My work in education is around the concept, “resilience.” I’m often asked whether resilience and grit are the same thing. They’re not. Seminal resilience researcher Ann Masten (2014) shares that one of the more common definitions of resilience is “positive adaptation in the context of risk and adversity.” Angela Duckworth a champion of the concept “grit” (2007) defines grit as “perseverance and passion for long term goals.” A fundamental distinction between resilience and grit is that resilience is a process; grit is a trait. A fundamental relationship between the two concepts is that grit, like other traits, is conducive to and/or an outcome of resilience.

To continue pushing the concept of grit as the magic bullet in education without an understanding of resilience, and how the two are related, we may find ourselves blaming the victim, which in fact leads to more harm than good.

References

Masten, A. (2014). Ordinary magic: Resilience in development. New York: The Guilford Press.

Duckworth, A., Peterson, C., Matthews, M., & Kelly, D. (2007). Grit: Perseverance and passion for long term goals. Journal of Personality and Social Psychology, 92, 1087-1101.


Response From Mary Helen Immordino-Yang

Mary Helen Immordino-Yang, EdD, is an associate professor of education, psychology, and neuroscience at the University of Southern California. She is an affective neuroscientist and human development psychologist who studies and teaches about the neural, psychophysiological, and psychological bases of social emotion, self-awareness, and culture, and their implications for development and education. She is the author of Emotions, Learning, and the Brain: Exploring the Educational Implications of Affective Neuroscience (forthcoming in November 2015 from W.W. Norton). Watch Dr. Immordino-Yang’s TEDx Talk on embodied brains and social minds here:

At the heart of this question about cultivating grit in our students is a deeper question about how we should define student success, which attributes we regard as most essential to achieving success, and how educational experiences support or undermine these attributes.

One morning this past spring I received this advertisement from my daughter’s middle school concerning Parent Night:

“Would you like to know how to impress colleges starting day one of 9th grade? Learn exactly what top-tier college admissions departments are looking for, how to distinguish yourself from the competitive pack, and how to hit the ground running your first day of 9th grade. The owners of [our tutoring company] are eager to equip parents with respect to: creating your Personal Brand; tailoring a high school class schedule to compliment [sic] your strengths; and understanding the SAT/ACT process. Please join us for a parent education night [at the public junior high school].”

If you teach or parent in a high-performing district, you have probably received similar announcements.

It can sometimes feel from the messages we receive that our children are commodities or products (“personal brands”) whose worth is determined by how institutions will judge them. We are advised to buy services that will help our children narrow their focus to known strengths so that they can out-compete their peers--to “hit the ground running” so that they can win the race.

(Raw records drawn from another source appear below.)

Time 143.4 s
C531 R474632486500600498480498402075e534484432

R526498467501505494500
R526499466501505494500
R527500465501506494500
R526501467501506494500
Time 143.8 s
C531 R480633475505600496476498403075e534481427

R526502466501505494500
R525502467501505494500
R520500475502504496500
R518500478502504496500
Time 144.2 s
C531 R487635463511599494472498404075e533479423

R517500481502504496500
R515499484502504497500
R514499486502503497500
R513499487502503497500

Because we love our children and we want them to succeed, we become scared for their futures. We lose trust in our teens’ abilities to naturally grow, with our support, guidance, and love, into healthy, happy, and productive adults whom we can be proud of and depend on.

While it is great to have a plan and to be ambitious, our fear is fed by false values. Adolescence is a time of especially dynamic biological, intellectual, and social growth. As parents and educators of teens, our role is to provide the opportunities, guidelines, safety nets, and sounding boards that support kids in confidently, mindfully, ethically, courageously, and reflectively exploring new interests, activities, friendships, and identities. The experiences our children have at this formative age, under our watch but as they subjectively perceive them, are foundational for who they will be as adults. To be ambitious and future-oriented is admirable; to be ambitious and future-oriented at the expense of healthy development now is not.

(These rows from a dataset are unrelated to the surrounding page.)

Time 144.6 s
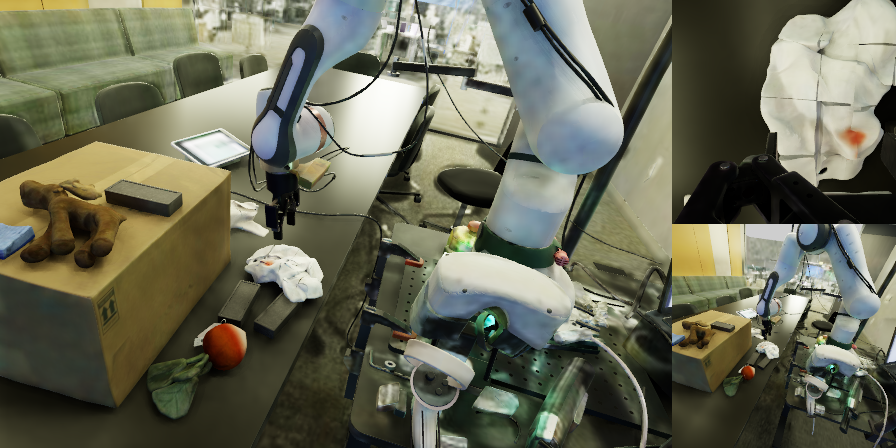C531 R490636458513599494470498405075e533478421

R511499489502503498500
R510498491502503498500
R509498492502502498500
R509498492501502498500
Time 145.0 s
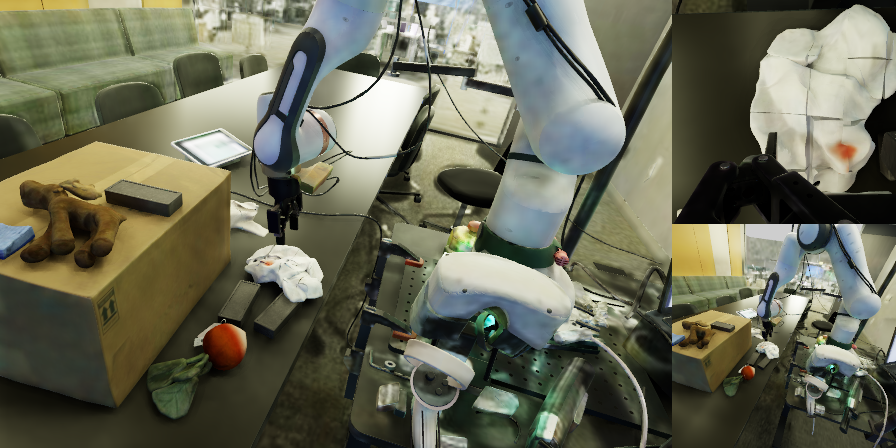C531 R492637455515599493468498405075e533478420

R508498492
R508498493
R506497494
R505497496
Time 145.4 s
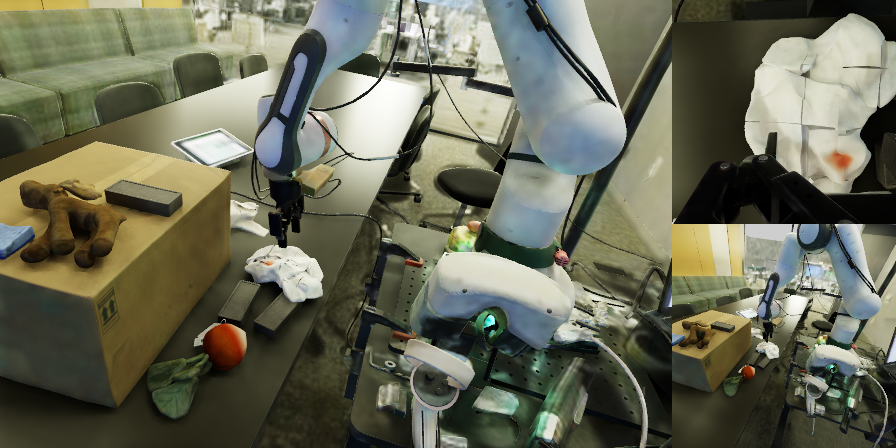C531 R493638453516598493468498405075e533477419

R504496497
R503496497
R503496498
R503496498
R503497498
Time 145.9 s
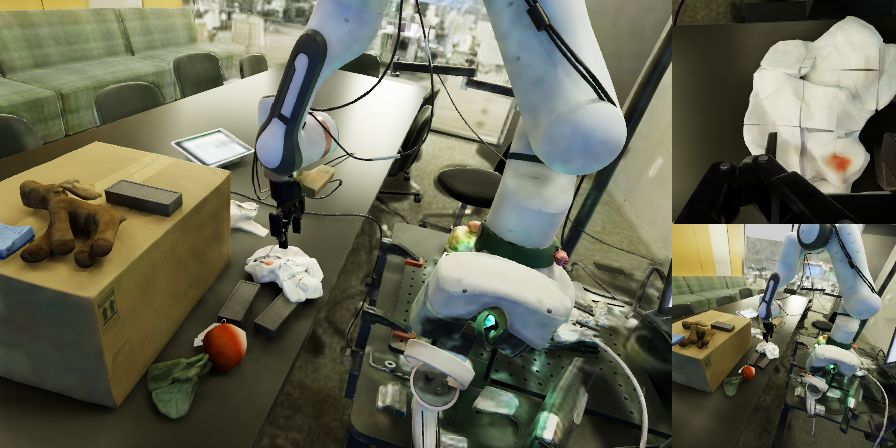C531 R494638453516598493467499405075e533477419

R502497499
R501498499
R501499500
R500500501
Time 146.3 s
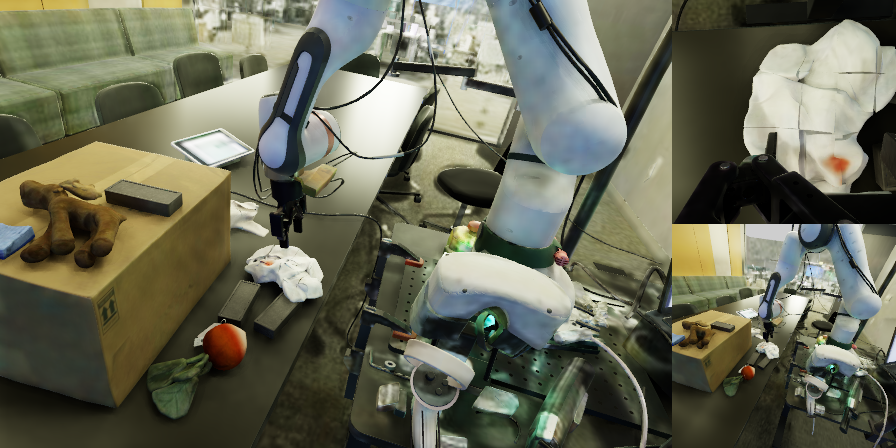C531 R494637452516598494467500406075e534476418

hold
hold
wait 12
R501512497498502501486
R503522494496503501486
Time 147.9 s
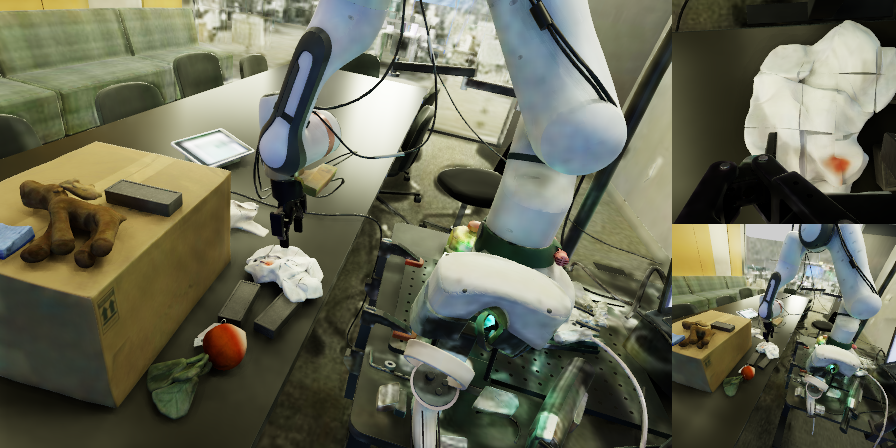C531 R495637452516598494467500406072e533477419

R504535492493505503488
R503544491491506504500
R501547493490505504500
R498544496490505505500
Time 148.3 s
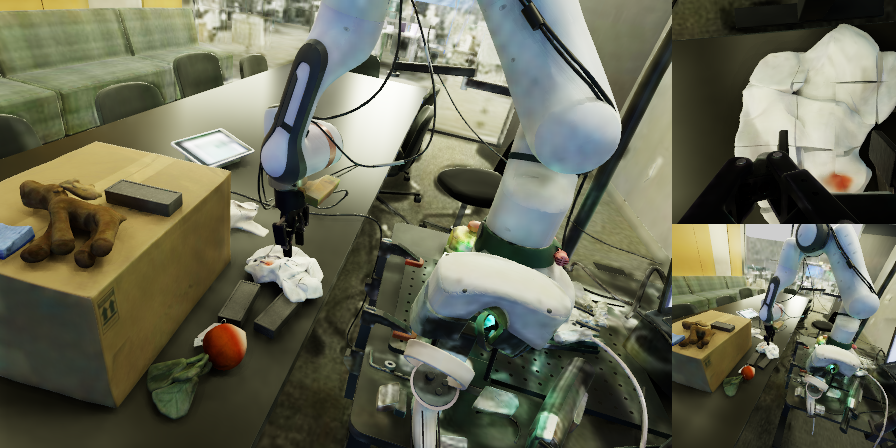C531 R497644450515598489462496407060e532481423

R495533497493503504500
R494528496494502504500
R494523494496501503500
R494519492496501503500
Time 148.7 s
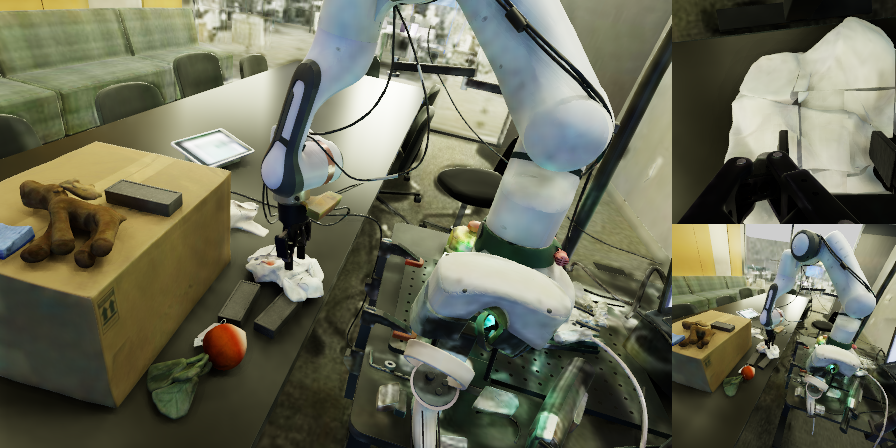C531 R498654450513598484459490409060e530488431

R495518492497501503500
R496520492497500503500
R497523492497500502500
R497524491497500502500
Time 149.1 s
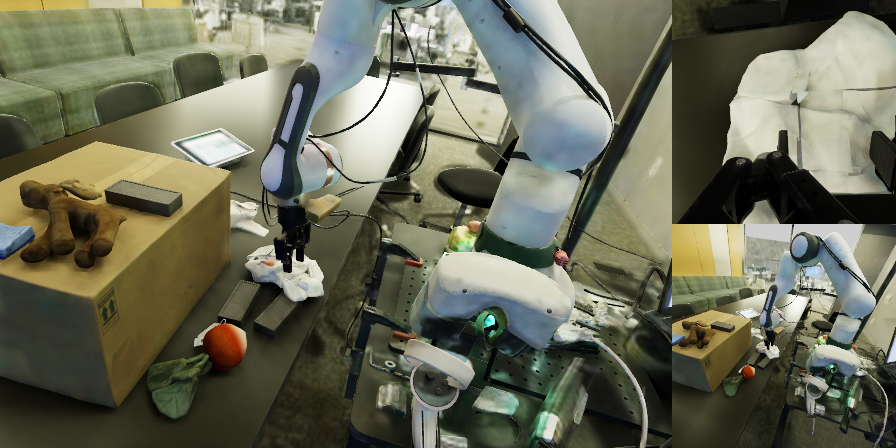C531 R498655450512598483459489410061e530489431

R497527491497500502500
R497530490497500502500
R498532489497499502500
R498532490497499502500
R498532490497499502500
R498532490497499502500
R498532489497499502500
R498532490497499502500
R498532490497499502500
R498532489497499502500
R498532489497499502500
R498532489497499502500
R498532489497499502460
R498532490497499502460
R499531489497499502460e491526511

When we advise kids to narrow to their strengths to optimize success, we are telling them to avoid exploring new ideas and opportunities in order to please other people. Even if those people are admissions counselors at elite colleges, we are sending clear messages that a person’s value lies in how others judge them, that life is a race to an endpoint, and that true joy and satisfaction come from out-competing one’s peers instead of from building meaningful friendships, collaborations, interests, and skills. Ironically, we also undermine kids’ creativity, flexibility, resilience, grit and academic success because we unwittingly teach them that failure means they aren’t capable and should switch course, that true success is acing standardized metrics rather than inventing new paths, and that truly successful people fit a standardized mold.

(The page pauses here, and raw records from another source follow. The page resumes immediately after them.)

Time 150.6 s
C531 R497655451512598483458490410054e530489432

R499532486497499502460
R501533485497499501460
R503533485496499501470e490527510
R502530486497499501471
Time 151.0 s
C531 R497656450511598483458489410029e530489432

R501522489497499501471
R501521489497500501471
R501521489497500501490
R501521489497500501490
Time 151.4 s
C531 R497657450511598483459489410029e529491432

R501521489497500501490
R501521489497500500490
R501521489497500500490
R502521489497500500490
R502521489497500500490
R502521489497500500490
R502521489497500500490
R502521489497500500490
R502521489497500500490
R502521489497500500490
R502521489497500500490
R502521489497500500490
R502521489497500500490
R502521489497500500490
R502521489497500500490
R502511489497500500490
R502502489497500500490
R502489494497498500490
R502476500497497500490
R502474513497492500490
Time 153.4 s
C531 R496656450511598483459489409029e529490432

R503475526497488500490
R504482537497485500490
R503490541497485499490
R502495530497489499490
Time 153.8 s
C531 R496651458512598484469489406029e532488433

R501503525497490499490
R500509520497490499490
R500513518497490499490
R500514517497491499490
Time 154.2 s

So, what should we parents and educators do to raise successful children amid these messages? Whether or not a child aims to attend an elite university, help that child to help him or herself work hard and stay self-disciplined in the face of both failure and success. Teach them that fear of failure or of looking foolish should never keep them from pursuing their passion--and that we won’t laugh if their passion turns out to be their passion-of-the-month. Encourage them to get outside of their academic comfort zone and to take time to explore new fields and ideas. (The world is full of examples of adults who have burned out because they chose their field based on others’ perceptions of their strengths rather than on their own interests, or because they were pressured to decide before they knew what their interests were.) Teach them to trust that they are capable of their own journey and responsible for making that journey happen. Remind them that their job now is not to impress colleges (or anyone, for that matter), but instead to take these precious and pivotal years to learn, develop, and flourish as a human being. With our support and their hard work, the rest, including the grit, will happen.


Response From Trevor Bryan

Trevor Bryan has been an art teacher in NJ for seventeen years. He specializes in using authentic interactions with art to teach skills essential to academic success. You can follow Trevor on Twitter @trevorabryan:

I do believe we should help our students develop grit. I think it is a concept that is essential to academic and life success. When I think about how to teach it, I think about two things.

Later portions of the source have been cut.